Similarly, we found an outlier in Western Victoria (West Wimmera) where response rates appears suspisciously lower than surrounding LGAs.

To conclude this sub-section, there is hence a need for interactivity in the web-based application to be developed in order to support more diverse and robust analytical usage.

4.2: Testing and Prototyping Sub-module 2 - Geospatial Analysis

In the geospatial visualization above, we noticed some of the variables of interest such as the median price (around Melbourne bay area) and average ratings (in Central Victoria) appears to have some apparent clusters of high values. On the other hand, we also idenfified some outliers such as the number of listings at the Mornington Peninsular and response rate in West Wimmera.

How do we exactly justify whether these clusters and outliers are really there, statistically speaking? That is, how can we be sure that what appears to be a cluster of high values or outlier of apparent high value in low value areas are not due to randomness in the geospatial distribution of these variables? That is the thesis statement for this section - geospatial cluster and outlier analysis.

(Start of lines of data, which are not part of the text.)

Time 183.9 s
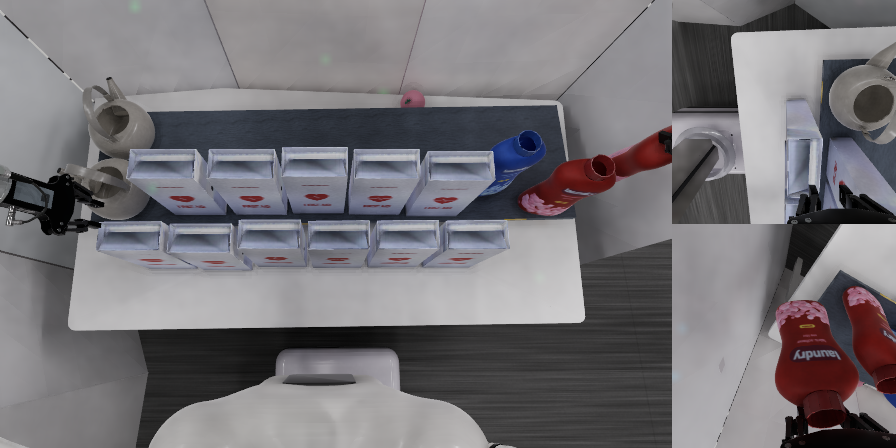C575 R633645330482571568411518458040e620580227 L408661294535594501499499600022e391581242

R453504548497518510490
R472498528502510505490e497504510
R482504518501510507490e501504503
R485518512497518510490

A more in-depth discussion on the theoretical aspect of this topic can be found in Section 2.2 above. In this section, we will be prototyping both the Getis-Ord’s G z-score plots and the Anselin’s Local Moran’s I plots, using the spdep package. However, before we dive straight into the derivation of the spatial association indicators, we will first need to define the ‘neighbors’ that we need to consider when analyzing clusters and outliers.

4.2.1 Spatial Weights: Choice of Neighborhood

There are several methods to deriving this neighbor list that would be needed subsequently to derive the spatial weight for spatial association analysis. Broadly speaking, there are two types of neighborhoods:

  1. Contiguity-based neighborhood, which considers neighboring polygons to be those that are in contact with a subject polygon. Using the international chess board as an analogy, two sub categories are considered, a) Queen’s case - which considers all immediate neighbors in all direction, and b) Rook’s case - which considers neighbors that share a line segment. The poly2nb function from the spdep package provides the calculation of these contiguity-based neighborhood spatial weights.

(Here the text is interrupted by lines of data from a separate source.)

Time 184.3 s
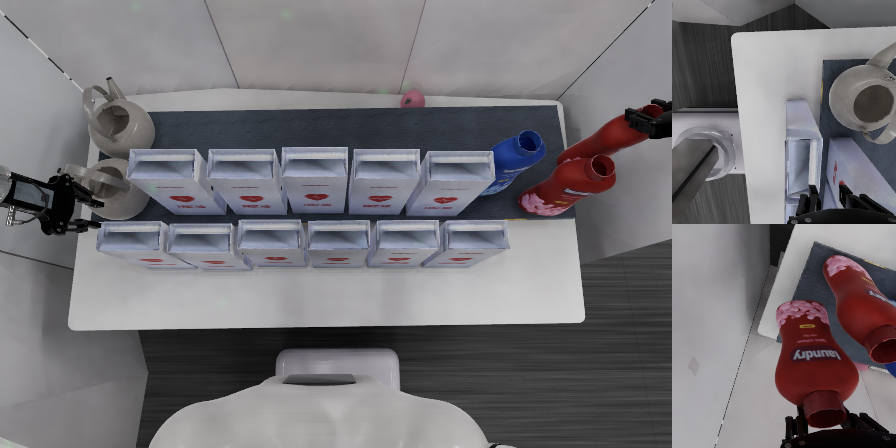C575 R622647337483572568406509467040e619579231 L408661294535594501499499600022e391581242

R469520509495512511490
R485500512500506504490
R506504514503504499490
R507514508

  2. Distance-based neighborhood, which are constraints driven, considering neighbors as those within a given proximity threshold from a polygon centroid. Similarly, two sub categories are considered in this paper, a) K-nearest neighbors - which selects the k number of neighbors closest to the centroid of subject polygon, and b) Distance - which, as the name suggests, selects all neighbors within a pre-determined set of minimum (typically 0) and maximum distance. knn2b together with knearneigh as well as dnearneigh functions from the same spdep package are used to derive these neighbor lists.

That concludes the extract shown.